A window box of herbs sewn, and watered by the kids themselves? Cheap but involves a bit of effort on the children's part. Especially nice if you choose a ceramic container and get the kids to decorate it with ceramic paint. Makes a change from flowers and chocs and is "safe" for non-drinkers and hayfever sufferers.

StarlightMcKenzie Thu 26-May-11 22:32:18

That's lovely Bochead.

I was going to get the Early Years teacher that fab clock on Silverfrogs App thread. It's not so much for her but for her 'work' as my parents were both primary school teachers and spent most of their life collecting things for their profession, rather than themselves.

But I reckon the book would be better.

silverfrog Fri 27-May-11 08:52:18

for personal gifts I often take dd1 to a pottery painting place - you could do the standard mug, or a photo frame - a plant pot, a nice wide dish to act as a fruit bowl, sometimes they do clocks etc - the possibilities are endless.

if dd1 is in a cooperative mood (!) then I will eg do the background, and she paints lots of different coloured spots on; or sometimes we do hand prints etc.

the staff there will often write a nice message/date it (or you can, if you have a steady hand!)

vjg13 Fri 27-May-11 17:38:59

In addition to a gift and card you could also write to the head teacher about what a positive effect this teacher has had on your son.

ouryve Fri 27-May-11 20:31:46

I sometimes knit gifts for teachers, but obviously that's not practical for everyone! DS1's year 1 teacher got a Lush gift box, chosen by him.
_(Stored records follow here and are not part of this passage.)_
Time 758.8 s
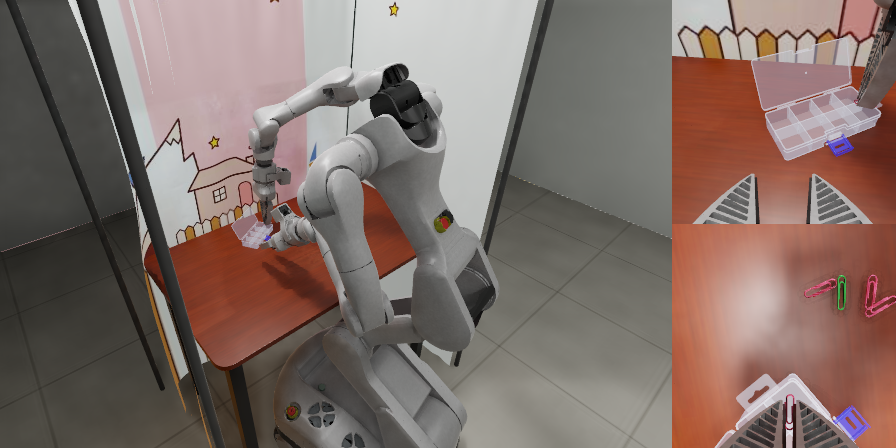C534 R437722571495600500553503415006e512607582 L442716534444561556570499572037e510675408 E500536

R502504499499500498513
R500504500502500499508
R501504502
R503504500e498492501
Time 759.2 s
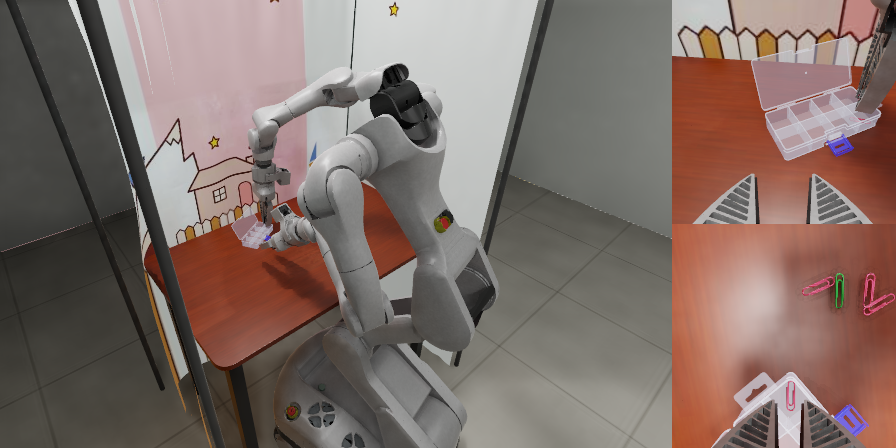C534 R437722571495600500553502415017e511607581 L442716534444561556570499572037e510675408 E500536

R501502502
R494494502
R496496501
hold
CinnamonPretzel Fri 27-May-11 21:13:45

It's not much help, as I fear saying what we are getting DSs teacher might somehow get to her smile although I know highly unlikely.
DSs teacher has also been a rock in so many ways and it will be hard when they move into Jnrs. She currently has quite a few SEN kids in the class, about 6 or more, I think shock I know last half of term will be very stressful with the summer play etc.
I've listened a lot when we've spoken and worked out what I hope will be a special gift, based on what she likes. If all goes to plan, there is a special man who's designing and making it from my description. {Fingers crossed}
That, along with a long thankyou note card... Def be missed sad

kerpob Sat 28-May-11 08:26:19

For really special staff who have worked with our DC I have made little "certificates" with a citation for the staff, what they did for my kids etc and a photo or handprint from the child and then laminated it - staff seemed to really like it.

budgieshell Sun 29-May-11 10:54:05

The personal gifts are the most thoughtful I still have a hand painted plant pot done by a mum. Around the top was painted "Thank you for helping me grow". The plant is long dead but a still have the pot.